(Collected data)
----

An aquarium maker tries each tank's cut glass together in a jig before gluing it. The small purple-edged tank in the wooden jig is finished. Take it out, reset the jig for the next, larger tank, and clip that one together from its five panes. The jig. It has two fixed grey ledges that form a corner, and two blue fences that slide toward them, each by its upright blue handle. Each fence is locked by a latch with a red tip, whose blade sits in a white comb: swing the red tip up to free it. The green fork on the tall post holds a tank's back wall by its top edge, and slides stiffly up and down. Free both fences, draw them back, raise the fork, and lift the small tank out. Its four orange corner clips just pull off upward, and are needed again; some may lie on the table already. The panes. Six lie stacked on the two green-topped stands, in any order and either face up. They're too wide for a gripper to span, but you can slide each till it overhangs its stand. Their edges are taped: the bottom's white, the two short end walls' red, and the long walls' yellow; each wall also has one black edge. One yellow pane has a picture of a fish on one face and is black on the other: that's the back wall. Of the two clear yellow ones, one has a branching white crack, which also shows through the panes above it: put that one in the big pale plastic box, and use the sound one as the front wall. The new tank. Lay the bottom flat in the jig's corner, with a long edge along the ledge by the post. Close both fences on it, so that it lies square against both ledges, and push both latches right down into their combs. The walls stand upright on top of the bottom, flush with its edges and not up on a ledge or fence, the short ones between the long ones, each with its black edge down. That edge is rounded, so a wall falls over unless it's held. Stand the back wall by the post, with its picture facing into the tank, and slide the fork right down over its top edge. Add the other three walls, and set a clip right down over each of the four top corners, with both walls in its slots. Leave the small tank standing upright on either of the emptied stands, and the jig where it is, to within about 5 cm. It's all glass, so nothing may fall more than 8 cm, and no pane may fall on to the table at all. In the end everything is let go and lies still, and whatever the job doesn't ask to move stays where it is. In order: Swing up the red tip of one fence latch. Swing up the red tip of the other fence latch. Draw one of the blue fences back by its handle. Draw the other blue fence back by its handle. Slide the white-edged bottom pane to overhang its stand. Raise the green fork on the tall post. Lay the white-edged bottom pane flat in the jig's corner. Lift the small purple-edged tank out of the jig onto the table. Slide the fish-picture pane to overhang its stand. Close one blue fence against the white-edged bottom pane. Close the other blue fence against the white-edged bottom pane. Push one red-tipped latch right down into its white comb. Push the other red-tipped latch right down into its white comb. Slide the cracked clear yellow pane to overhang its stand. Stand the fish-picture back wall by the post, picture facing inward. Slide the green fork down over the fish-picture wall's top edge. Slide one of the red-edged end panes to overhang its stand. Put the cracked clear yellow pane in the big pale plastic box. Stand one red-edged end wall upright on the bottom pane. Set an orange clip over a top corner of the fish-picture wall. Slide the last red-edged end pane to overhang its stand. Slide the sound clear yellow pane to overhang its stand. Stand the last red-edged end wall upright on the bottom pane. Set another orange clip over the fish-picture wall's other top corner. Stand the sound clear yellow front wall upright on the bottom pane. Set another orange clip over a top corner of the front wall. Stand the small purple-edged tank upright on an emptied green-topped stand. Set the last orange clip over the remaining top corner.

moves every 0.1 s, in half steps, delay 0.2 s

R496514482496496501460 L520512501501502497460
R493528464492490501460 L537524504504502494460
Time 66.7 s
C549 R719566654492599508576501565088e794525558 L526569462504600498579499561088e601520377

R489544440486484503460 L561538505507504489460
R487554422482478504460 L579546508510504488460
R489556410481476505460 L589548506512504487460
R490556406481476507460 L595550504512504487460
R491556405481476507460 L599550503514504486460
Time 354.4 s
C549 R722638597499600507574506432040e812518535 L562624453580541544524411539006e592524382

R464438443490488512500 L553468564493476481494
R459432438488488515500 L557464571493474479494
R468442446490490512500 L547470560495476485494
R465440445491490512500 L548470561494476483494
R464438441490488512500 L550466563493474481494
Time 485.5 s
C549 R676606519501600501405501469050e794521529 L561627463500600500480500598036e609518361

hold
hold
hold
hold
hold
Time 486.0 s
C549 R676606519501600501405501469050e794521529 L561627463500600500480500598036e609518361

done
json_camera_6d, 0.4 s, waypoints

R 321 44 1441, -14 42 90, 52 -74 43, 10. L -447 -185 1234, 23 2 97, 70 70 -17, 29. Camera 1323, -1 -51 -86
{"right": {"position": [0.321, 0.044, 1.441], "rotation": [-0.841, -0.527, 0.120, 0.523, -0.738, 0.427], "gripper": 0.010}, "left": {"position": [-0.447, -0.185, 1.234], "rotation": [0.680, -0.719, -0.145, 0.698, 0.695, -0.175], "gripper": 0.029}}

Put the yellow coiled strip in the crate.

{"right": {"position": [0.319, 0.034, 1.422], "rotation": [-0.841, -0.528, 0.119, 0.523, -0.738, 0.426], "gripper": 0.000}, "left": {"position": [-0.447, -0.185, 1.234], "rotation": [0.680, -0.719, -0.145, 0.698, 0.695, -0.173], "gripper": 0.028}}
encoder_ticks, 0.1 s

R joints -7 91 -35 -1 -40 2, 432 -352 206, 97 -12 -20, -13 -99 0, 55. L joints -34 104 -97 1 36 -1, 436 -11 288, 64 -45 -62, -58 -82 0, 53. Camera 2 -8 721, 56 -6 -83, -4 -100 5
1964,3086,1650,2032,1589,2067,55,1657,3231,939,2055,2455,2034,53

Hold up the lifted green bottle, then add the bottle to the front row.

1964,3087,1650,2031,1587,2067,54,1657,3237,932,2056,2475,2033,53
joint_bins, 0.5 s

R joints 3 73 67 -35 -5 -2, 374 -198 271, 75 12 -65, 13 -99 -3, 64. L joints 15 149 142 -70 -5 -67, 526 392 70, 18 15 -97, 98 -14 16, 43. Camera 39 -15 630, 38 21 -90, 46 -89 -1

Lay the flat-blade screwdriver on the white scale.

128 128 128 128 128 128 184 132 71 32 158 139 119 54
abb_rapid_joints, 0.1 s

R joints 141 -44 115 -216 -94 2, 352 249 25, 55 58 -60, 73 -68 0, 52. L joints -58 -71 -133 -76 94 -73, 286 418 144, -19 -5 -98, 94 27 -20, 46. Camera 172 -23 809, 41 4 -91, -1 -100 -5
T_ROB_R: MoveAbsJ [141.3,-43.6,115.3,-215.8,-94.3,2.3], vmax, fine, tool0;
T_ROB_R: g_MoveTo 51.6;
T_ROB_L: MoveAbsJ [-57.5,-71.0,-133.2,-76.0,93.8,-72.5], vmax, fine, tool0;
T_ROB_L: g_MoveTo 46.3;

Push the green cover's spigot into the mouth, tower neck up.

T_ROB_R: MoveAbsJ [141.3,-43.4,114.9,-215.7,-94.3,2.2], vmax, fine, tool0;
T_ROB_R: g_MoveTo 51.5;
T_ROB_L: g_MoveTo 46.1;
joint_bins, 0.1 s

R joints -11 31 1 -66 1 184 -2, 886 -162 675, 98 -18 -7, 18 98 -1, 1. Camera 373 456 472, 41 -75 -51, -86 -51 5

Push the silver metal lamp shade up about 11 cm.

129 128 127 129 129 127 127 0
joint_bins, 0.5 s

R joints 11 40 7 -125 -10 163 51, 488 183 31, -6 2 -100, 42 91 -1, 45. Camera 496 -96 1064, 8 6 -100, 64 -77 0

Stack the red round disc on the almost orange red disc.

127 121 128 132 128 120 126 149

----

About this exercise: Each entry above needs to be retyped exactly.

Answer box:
An aquarium maker tries each tank's cut glass together in a jig before gluing it. The small purple-edged tank in the wooden jig is finished. Take it out, reset the jig for the next, larger tank, and clip that one together from its five panes. The jig. It has two fixed grey ledges that form a corner, and two blue fences that slide toward them, each by its upright blue handle. Each fence is locked by a latch with a red tip, whose blade sits in a white comb: swing the red tip up to free it. The green fork on the tall post holds a tank's back wall by its top edge, and slides stiffly up and down. Free both fences, draw them back, raise the fork, and lift the small tank out. Its four orange corner clips just pull off upward, and are needed again; some may lie on the table already. The panes. Six lie stacked on the two green-topped stands, in any order and either face up. They're too wide for a gripper to span, but you can slide each till it overhangs its stand. Their edges are taped: the bottom's white, the two short end walls' red, and the long walls' yellow; each wall also has one black edge. One yellow pane has a picture of a fish on one face and is black on the other: that's the back wall. Of the two clear yellow ones, one has a branching white crack, which also shows through the panes above it: put that one in the big pale plastic box, and use the sound one as the front wall. The new tank. Lay the bottom flat in the jig's corner, with a long edge along the ledge by the post. Close both fences on it, so that it lies square against both ledges, and push both latches right down into their combs. The walls stand upright on top of the bottom, flush with its edges and not up on a ledge or fence, the short ones between the long ones, each with its black edge down. That edge is rounded, so a wall falls over unless it's held. Stand the back wall by the post, with its picture facing into the tank, and slide the fork right down over its top edge. Add the other three walls, and set a clip right down over each of the four top corners, with both walls in its slots. Leave the small tank standing upright on either of the emptied stands, and the jig where it is, to within about 5 cm. It's all glass, so nothing may fall more than 8 cm, and no pane may fall on to the table at all. In the end everything is let go and lies still, and whatever the job doesn't ask to move stays where it is. In order: Swing up the red tip of one fence latch. Swing up the red tip of the other fence latch. Draw one of the blue fences back by its handle. Draw the other blue fence back by its handle. Slide the white-edged bottom pane to overhang its stand. Raise the green fork on the tall post. Lay the white-edged bottom pane flat in the jig's corner. Lift the small purple-edged tank out of the jig onto the table. Slide the fish-picture pane to overhang its stand. Close one blue fence against the white-edged bottom pane. Close the other blue fence against the white-edged bottom pane. Push one red-tipped latch right down into its white comb. Push the other red-tipped latch right down into its white comb. Slide the cracked clear yellow pane to overhang its stand. Stand the fish-picture back wall by the post, picture facing inward. Slide the green fork down over the fish-picture wall's top edge. Slide one of the red-edged end panes to overhang its stand. Put the cracked clear yellow pane in the big pale plastic box. Stand one red-edged end wall upright on the bottom pane. Set an orange clip over a top corner of the fish-picture wall. Slide the last red-edged end pane to overhang its stand. Slide the sound clear yellow pane to overhang its stand. Stand the last red-edged end wall upright on the bottom pane. Set another orange clip over the fish-picture wall's other top corner. Stand the sound clear yellow front wall upright on the bottom pane. Set another orange clip over a top corner of the front wall. Stand the small purple-edged tank upright on an emptied green-topped stand. Set the last orange clip over the remaining top corner.

moves every 0.1 s, in half steps, delay 0.2 s

R496514482496496501460 L520512501501502497460
R493528464492490501460 L537524504504502494460
Time 66.7 s
C549 R719566654492599508576501565088e794525558 L526569462504600498579499561088e601520377

R489544440486484503460 L561538505507504489460
R487554422482478504460 L579546508510504488460
R489556410481476505460 L589548506512504487460
R490556406481476507460 L595550504512504487460
R491556405481476507460 L599550503514504486460
Time 354.4 s
C549 R722638597499600507574506432040e812518535 L562624453580541544524411539006e592524382

R464438443490488512500 L553468564493476481494
R459432438488488515500 L557464571493474479494
R468442446490490512500 L547470560495476485494
R465440445491490512500 L548470561494476483494
R464438441490488512500 L550466563493474481494
Time 485.5 s
C549 R676606519501600501405501469050e794521529 L561627463500600500480500598036e609518361

hold
hold
hold
hold
hold
Time 486.0 s
C549 R676606519501600501405501469050e794521529 L561627463500600500480500598036e609518361

done
json_camera_6d, 0.4 s, waypoints

R 321 44 1441, -14 42 90, 52 -74 43, 10. L -447 -185 1234, 23 2 97, 70 70 -17, 29. Camera 1323, -1 -51 -86
{"right": {"position": [0.321, 0.044, 1.441], "rotation": [-0.841, -0.527, 0.120, 0.523, -0.738, 0.427], "gripper": 0.010}, "left": {"position": [-0.447, -0.185, 1.234], "rotation": [0.680, -0.719, -0.145, 0.698, 0.695, -0.175], "gripper": 0.029}}

Put the yellow coiled strip in the crate.

{"right": {"position": [0.319, 0.034, 1.422], "rotation": [-0.841, -0.528, 0.119, 0.523, -0.738, 0.426], "gripper": 0.000}, "left": {"position": [-0.447, -0.185, 1.234], "rotation": [0.680, -0.719, -0.145, 0.698, 0.695, -0.173], "gripper": 0.028}}
encoder_ticks, 0.1 s

R joints -7 91 -35 -1 -40 2, 432 -352 206, 97 -12 -20, -13 -99 0, 55. L joints -34 104 -97 1 36 -1, 436 -11 288, 64 -45 -62, -58 -82 0, 53. Camera 2 -8 721, 56 -6 -83, -4 -100 5
1964,3086,1650,2032,1589,2067,55,1657,3231,939,2055,2455,2034,53

Hold up the lifted green bottle, then add the bottle to the front row.

1964,3087,1650,2031,1587,2067,54,1657,3237,932,2056,2475,2033,53
joint_bins, 0.5 s

R joints 3 73 67 -35 -5 -2, 374 -198 271, 75 12 -65, 13 -99 -3, 64. L joints 15 149 142 -70 -5 -67, 526 392 70, 18 15 -97, 98 -14 16, 43. Camera 39 -15 630, 38 21 -90, 46 -89 -1

Lay the flat-blade screwdriver on the white scale.

128 128 128 128 128 128 184 132 71 32 158 139 119 54
abb_rapid_joints, 0.1 s

R joints 141 -44 115 -216 -94 2, 352 249 25, 55 58 -60, 73 -68 0, 52. L joints -58 -71 -133 -76 94 -73, 286 418 144, -19 -5 -98, 94 27 -20, 46. Camera 172 -23 809, 41 4 -91, -1 -100 -5
T_ROB_R: MoveAbsJ [141.3,-43.6,115.3,-215.8,-94.3,2.3], vmax, fine, tool0;
T_ROB_R: g_MoveTo 51.6;
T_ROB_L: MoveAbsJ [-57.5,-71.0,-133.2,-76.0,93.8,-72.5], vmax, fine, tool0;
T_ROB_L: g_MoveTo 46.3;

Push the green cover's spigot into the mouth, tower neck up.

T_ROB_R: MoveAbsJ [141.3,-43.4,114.9,-215.7,-94.3,2.2], vmax, fine, tool0;
T_ROB_R: g_MoveTo 51.5;
T_ROB_L: g_MoveTo 46.1;
joint_bins, 0.1 s

R joints -11 31 1 -66 1 184 -2, 886 -162 675, 98 -18 -7, 18 98 -1, 1. Camera 373 456 472, 41 -75 -51, -86 -51 5

Push the silver metal lamp shade up about 11 cm.

129 128 127 129 129 127 127 0
joint_bins, 0.5 s

R joints 11 40 7 -125 -10 163 51, 488 183 31, -6 2 -100, 42 91 -1, 45. Camera 496 -96 1064, 8 6 -100, 64 -77 0

Stack the red round disc on the almost orange red disc.

127 121 128 132 128 120 126 149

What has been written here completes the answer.